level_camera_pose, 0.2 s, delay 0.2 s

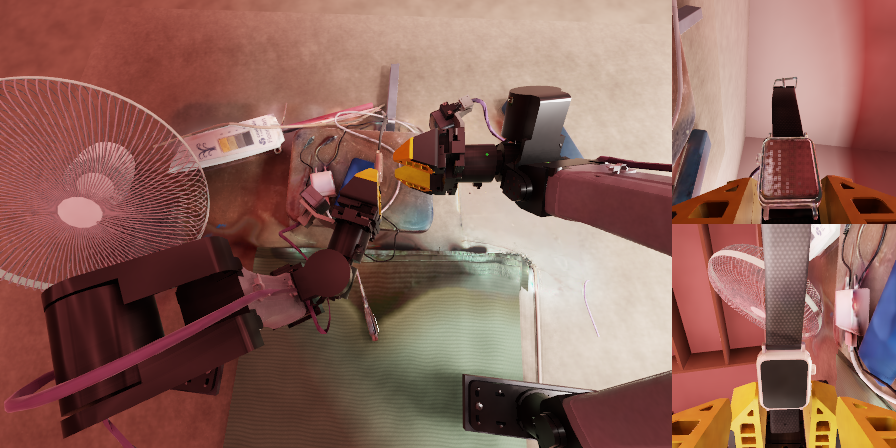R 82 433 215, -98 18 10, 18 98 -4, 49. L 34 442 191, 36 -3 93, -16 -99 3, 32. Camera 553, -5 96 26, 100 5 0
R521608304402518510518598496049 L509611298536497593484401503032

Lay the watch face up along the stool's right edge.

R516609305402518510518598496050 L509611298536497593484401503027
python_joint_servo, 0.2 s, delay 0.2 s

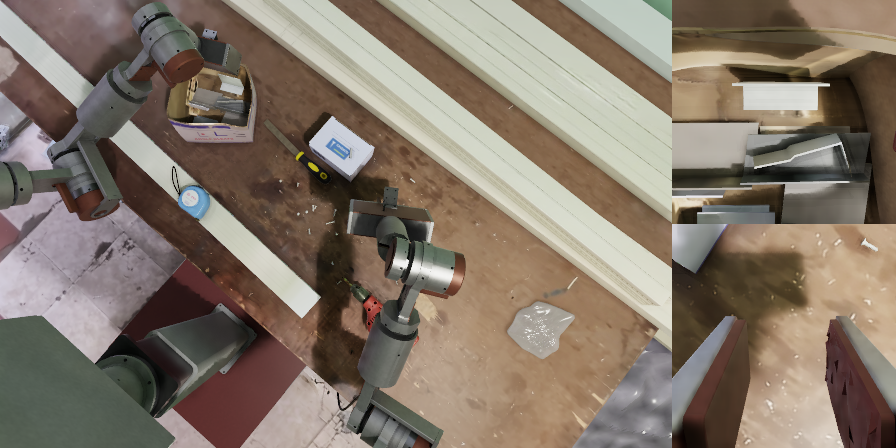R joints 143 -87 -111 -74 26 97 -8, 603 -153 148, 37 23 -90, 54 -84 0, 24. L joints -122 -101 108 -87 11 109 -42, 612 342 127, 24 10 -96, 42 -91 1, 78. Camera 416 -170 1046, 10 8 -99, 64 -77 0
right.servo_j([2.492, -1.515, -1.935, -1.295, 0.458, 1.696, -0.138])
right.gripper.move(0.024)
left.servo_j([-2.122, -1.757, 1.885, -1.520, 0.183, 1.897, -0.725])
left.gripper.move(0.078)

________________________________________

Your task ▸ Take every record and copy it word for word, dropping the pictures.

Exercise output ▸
level_camera_pose, 0.2 s, delay 0.2 s

R 82 433 215, -98 18 10, 18 98 -4, 49. L 34 442 191, 36 -3 93, -16 -99 3, 32. Camera 553, -5 96 26, 100 5 0
R521608304402518510518598496049 L509611298536497593484401503032

Lay the watch face up along the stool's right edge.

R516609305402518510518598496050 L509611298536497593484401503027
python_joint_servo, 0.2 s, delay 0.2 s

R joints 143 -87 -111 -74 26 97 -8, 603 -153 148, 37 23 -90, 54 -84 0, 24. L joints -122 -101 108 -87 11 109 -42, 612 342 127, 24 10 -96, 42 -91 1, 78. Camera 416 -170 1046, 10 8 -99, 64 -77 0
right.servo_j([2.492, -1.515, -1.935, -1.295, 0.458, 1.696, -0.138])
right.gripper.move(0.024)
left.servo_j([-2.122, -1.757, 1.885, -1.520, 0.183, 1.897, -0.725])
left.gripper.move(0.078)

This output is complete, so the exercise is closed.